Doctor Web warns users about new encryption ransomware targeting Linux operating systems. http://news.drweb.com/show/?i=9686&lng=en
Once launched with administrator privileges, the Trojan dubbed Linux.Encoder.1 downloads files containing cybercriminals' demands and a file with the path to a public RSA key. After that, the malicious program starts as a daemon and deletes the original files. Subsequently, the RSA key is used to store AES keys which will be employed by the Trojan to encrypt files on the infected computer.
Not sure how that happens. What would posess a site owner to download and run some random executable?

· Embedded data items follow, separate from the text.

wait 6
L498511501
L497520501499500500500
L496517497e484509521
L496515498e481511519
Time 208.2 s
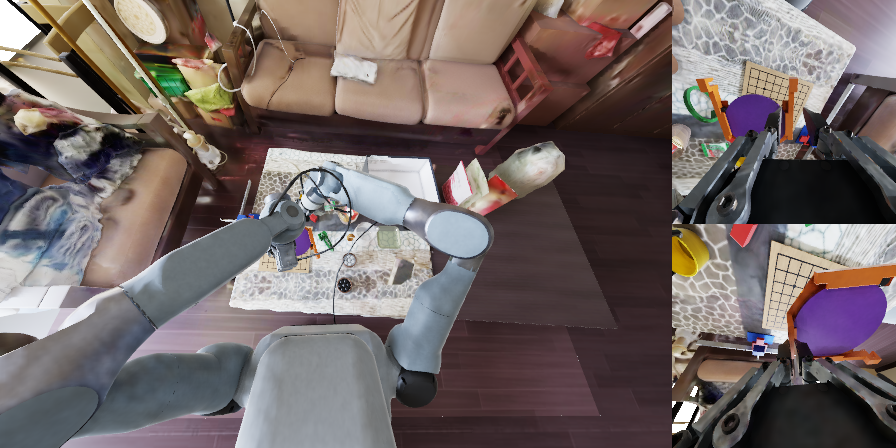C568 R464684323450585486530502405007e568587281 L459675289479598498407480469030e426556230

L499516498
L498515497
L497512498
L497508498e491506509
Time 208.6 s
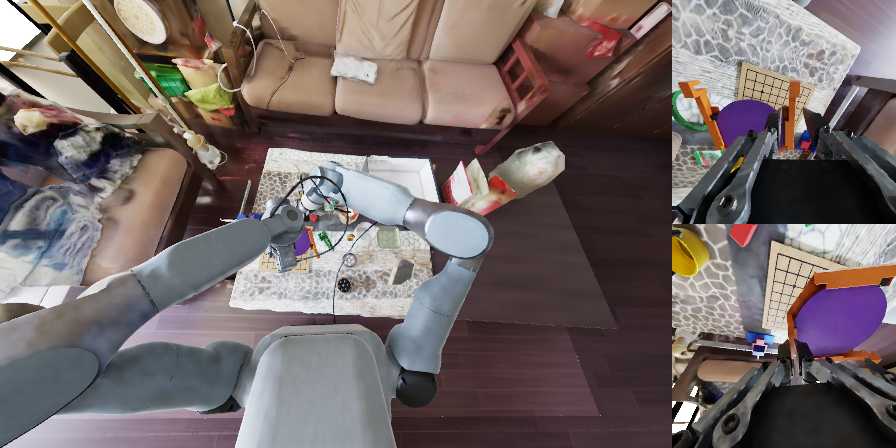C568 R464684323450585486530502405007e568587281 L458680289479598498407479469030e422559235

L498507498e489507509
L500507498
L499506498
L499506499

Probably a person who recently became a user of linux with more time using Windows or OSX. There are plenty of non-security conscious users to be had from there
__________________
We mentioned that the AES key is generated locally on the victims computer. We looked into the way the key and initialization vector are generated by reverse-engineering the Linux.Encoder.1 sample in our lab. We realized that, rather than generating secure random keys and IVs, the sample would derive these two pieces of information from the libc rand() function seeded with the current system timestamp at the moment of encryption. This information can be easily retrieved by looking at the files timestamp. This is a huge design flaw that allows retrieval of the AES key without having to decrypt it with the RSA public key sold by the Trojans operator(s).